Like Android in a car: Touchpad by Mercedes-Benz supports writing, gesturing, and haptic feedback

Touch controls in cars can feel primitive compared to those in contemporary smartphones and tablets, but Mercedes-Benz could be onto something with the touchpad in the 2015 S65 AMG. You can write, gesture, swipe, and zoom with it, just like on a touchscreen phone or tablet. It also offers haptic feedback. An Android user driving this car should be familiar with all of these features (iPads and iPhones lack haptic feedback). But even if you don't use Android, the natural feel of these input methods could make this touchpad less distracting than other touch controls we've seen in cars.

The S65’s touchpad measures 2.6 inches high by 1.8 inches wide, and it’s located in the center console, in front of the armrest. The touchpad links to a large screen mounted on the dash.
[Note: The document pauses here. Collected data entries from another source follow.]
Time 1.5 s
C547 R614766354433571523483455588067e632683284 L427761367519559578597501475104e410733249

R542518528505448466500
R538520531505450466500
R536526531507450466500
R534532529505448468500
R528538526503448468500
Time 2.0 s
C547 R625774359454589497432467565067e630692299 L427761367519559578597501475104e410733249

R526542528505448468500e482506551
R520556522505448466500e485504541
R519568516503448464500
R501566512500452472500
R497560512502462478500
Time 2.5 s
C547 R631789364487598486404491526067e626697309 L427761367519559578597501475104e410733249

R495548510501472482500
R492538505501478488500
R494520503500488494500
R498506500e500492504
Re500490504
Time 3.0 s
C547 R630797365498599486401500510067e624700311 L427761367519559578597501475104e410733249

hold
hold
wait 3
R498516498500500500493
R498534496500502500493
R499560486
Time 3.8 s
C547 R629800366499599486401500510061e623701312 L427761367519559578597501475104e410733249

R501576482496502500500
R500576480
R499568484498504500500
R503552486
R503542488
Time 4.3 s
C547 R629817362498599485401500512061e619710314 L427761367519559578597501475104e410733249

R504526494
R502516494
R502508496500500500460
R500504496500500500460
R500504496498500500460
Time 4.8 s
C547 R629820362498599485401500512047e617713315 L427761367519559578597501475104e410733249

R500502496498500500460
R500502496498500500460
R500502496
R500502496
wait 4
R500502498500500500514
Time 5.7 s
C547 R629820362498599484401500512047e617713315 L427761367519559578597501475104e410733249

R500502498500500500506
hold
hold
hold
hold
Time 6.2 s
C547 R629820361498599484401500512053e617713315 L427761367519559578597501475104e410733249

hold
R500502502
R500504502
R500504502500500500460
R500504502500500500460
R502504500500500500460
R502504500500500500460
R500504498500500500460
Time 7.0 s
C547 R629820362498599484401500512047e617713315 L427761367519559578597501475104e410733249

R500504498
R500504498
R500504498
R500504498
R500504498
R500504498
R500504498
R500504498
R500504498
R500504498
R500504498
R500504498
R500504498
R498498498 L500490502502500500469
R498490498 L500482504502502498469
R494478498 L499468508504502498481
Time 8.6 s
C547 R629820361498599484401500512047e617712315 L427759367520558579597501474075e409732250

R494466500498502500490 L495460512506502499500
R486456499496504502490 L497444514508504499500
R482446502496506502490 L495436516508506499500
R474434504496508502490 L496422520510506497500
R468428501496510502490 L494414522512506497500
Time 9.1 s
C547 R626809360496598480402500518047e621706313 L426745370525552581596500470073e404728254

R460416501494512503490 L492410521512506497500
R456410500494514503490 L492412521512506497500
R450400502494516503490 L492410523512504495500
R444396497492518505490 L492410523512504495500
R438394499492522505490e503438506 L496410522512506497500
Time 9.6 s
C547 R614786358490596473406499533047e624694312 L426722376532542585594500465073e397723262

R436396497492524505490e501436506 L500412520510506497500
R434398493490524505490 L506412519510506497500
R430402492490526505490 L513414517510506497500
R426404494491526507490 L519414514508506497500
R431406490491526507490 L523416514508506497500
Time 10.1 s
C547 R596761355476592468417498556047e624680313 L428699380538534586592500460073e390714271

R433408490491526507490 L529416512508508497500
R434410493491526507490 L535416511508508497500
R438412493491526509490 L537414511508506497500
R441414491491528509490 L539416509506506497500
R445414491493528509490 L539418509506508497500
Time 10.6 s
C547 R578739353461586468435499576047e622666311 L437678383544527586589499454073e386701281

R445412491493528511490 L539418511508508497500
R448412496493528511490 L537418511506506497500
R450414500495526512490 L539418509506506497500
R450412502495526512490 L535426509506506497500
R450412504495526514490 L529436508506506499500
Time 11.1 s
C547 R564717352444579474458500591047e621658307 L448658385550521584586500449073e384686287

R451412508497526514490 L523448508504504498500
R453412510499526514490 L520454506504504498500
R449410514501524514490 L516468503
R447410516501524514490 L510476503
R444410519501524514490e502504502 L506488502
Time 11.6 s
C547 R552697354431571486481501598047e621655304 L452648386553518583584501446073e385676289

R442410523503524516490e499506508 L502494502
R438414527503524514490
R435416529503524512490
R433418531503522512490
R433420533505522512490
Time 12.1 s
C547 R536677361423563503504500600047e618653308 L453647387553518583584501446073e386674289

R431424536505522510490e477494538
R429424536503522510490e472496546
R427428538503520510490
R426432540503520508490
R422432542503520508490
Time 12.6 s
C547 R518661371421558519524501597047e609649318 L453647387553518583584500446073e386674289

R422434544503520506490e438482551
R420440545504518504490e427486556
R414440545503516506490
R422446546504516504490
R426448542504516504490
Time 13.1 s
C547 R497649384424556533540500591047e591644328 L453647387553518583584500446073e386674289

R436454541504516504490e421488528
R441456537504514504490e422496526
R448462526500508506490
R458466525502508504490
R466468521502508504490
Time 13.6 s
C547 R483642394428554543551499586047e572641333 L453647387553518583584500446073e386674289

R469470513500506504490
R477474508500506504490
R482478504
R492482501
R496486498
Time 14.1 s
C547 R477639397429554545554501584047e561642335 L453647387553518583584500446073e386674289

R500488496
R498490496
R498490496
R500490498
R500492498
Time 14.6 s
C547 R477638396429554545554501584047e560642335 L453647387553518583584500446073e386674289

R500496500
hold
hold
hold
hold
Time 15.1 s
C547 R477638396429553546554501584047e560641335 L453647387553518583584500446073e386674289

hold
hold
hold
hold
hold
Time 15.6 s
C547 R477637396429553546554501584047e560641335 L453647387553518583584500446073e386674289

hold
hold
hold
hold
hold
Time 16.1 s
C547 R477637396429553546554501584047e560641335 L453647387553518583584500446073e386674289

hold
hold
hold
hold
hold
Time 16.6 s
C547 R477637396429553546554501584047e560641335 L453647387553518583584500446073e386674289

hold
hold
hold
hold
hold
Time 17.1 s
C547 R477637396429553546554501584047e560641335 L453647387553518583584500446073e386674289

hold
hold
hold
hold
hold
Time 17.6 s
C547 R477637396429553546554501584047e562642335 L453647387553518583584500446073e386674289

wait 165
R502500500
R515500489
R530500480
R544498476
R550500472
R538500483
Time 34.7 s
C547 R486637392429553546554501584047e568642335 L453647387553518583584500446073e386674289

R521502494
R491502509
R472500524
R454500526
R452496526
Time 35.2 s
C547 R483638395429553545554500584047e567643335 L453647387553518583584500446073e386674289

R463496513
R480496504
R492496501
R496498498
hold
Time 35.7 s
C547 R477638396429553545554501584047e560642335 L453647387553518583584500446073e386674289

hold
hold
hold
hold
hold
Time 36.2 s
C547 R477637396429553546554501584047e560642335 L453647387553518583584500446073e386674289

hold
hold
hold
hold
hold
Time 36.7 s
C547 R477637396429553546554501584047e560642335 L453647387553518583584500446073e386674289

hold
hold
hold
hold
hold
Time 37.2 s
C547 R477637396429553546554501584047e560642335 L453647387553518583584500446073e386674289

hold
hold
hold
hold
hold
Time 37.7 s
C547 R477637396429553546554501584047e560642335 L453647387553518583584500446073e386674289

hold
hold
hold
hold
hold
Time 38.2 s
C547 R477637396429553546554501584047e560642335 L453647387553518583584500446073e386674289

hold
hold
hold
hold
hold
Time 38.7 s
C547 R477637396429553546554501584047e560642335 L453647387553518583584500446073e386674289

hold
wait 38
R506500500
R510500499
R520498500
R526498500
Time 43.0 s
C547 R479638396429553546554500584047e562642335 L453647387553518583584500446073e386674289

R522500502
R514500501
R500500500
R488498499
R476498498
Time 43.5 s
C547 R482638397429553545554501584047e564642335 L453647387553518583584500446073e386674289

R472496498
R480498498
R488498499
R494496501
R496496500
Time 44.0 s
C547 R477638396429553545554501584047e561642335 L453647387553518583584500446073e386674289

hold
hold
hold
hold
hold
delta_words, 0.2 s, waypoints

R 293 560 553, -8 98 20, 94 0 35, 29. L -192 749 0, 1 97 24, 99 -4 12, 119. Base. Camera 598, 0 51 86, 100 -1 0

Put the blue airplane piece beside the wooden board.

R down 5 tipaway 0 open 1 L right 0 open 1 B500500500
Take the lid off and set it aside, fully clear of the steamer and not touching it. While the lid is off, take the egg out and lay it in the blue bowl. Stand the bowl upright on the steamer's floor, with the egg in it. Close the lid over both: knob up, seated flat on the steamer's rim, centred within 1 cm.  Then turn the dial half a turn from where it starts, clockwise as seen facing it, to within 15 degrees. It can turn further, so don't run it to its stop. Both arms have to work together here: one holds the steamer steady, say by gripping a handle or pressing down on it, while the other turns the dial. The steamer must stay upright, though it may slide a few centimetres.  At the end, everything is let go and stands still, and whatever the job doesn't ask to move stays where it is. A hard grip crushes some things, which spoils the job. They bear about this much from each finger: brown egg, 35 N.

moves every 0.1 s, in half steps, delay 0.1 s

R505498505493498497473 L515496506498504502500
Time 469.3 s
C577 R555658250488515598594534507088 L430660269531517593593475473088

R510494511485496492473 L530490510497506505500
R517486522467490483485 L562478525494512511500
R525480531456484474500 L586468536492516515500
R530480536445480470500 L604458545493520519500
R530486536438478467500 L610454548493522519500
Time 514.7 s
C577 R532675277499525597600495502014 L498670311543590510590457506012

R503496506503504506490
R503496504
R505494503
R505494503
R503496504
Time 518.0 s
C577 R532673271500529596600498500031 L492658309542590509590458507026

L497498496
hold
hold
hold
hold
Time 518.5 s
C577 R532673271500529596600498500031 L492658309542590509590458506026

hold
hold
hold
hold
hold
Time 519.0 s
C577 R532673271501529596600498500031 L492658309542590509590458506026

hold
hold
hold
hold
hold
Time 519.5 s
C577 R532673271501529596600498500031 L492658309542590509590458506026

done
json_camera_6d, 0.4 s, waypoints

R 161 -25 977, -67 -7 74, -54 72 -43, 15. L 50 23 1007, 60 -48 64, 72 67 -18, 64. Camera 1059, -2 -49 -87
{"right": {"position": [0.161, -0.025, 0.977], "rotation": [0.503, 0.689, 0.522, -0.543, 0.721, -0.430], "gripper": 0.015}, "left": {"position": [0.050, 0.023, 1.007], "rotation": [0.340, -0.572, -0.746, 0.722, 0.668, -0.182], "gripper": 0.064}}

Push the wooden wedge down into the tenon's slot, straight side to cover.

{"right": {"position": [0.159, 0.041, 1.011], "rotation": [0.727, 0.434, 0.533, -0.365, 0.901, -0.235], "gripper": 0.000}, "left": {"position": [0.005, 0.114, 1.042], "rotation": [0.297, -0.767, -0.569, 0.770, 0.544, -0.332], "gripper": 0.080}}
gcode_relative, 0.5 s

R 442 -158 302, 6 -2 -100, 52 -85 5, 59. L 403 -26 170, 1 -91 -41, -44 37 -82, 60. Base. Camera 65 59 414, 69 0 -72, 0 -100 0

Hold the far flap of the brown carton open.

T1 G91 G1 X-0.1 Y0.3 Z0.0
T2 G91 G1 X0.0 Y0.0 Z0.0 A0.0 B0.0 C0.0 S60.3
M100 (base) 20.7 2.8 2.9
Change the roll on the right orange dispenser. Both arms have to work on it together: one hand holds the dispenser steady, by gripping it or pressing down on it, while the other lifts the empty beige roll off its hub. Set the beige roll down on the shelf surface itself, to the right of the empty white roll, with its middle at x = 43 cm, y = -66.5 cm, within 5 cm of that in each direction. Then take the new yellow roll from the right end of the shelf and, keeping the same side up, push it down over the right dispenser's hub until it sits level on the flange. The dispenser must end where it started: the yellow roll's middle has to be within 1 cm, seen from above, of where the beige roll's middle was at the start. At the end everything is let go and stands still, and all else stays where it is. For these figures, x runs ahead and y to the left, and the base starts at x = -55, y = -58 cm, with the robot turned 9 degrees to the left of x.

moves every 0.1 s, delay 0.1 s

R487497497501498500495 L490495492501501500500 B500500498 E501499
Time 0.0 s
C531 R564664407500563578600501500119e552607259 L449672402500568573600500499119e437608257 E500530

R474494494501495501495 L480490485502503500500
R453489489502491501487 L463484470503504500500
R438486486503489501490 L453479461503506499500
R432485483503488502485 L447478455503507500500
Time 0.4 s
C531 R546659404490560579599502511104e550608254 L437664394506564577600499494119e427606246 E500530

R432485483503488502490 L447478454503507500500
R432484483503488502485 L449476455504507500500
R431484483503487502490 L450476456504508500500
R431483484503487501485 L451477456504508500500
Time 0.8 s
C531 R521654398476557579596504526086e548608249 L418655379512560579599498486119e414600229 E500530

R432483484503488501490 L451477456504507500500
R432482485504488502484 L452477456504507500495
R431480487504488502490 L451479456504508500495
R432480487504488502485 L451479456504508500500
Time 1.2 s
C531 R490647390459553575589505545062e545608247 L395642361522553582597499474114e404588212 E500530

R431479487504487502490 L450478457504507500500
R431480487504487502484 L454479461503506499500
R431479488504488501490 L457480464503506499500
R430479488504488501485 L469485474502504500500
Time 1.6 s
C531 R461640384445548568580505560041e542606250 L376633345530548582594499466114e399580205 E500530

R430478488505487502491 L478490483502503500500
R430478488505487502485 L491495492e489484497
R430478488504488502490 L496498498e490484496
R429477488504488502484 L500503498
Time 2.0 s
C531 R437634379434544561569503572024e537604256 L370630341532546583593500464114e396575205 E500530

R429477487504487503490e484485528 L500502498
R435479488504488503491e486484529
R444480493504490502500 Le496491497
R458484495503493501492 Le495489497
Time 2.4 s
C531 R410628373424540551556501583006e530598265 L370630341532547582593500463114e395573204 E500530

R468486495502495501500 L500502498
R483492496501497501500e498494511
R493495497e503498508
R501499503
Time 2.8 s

It lets you draw with your finger to write words for navigation, like “Main Street,” as you drive, all without having to look down. You can also write numbers and symbols. Unlike the touchpad in several Audi models, it supports gestures like two-finger pinch.

The touchpad will be available in the 2015 S65 AMG and is also available in the 2014 S-Class.

In a one-up on iOS devices, Mercedes says the touchpad will use haptic technology—that soft, buzzing sensation you feel in your fingertips to confirm taps and gestures. The sensor knows if you just graze the touchpad or rest your hand there, and when you are issuing commands. Near the touchpad, the buttons for the back function, the favorites menu, and an audio quick menu also provide haptic feedback. We’ve seen haptic feedback in other cars’ touch interfaces, such as the Cadillac CUE, but not in an input device like this touchpad.

Of course, this little touchpad is not quite as luscious as the huge, mega-tablet display on the Tesla Model S. But where that interface is mesmerizing for its sheer size, the Mercedes-Benz’s touchpad control is designed to be unobtrusive and could help S65 drivers keep their eyes on the road rather than the screen.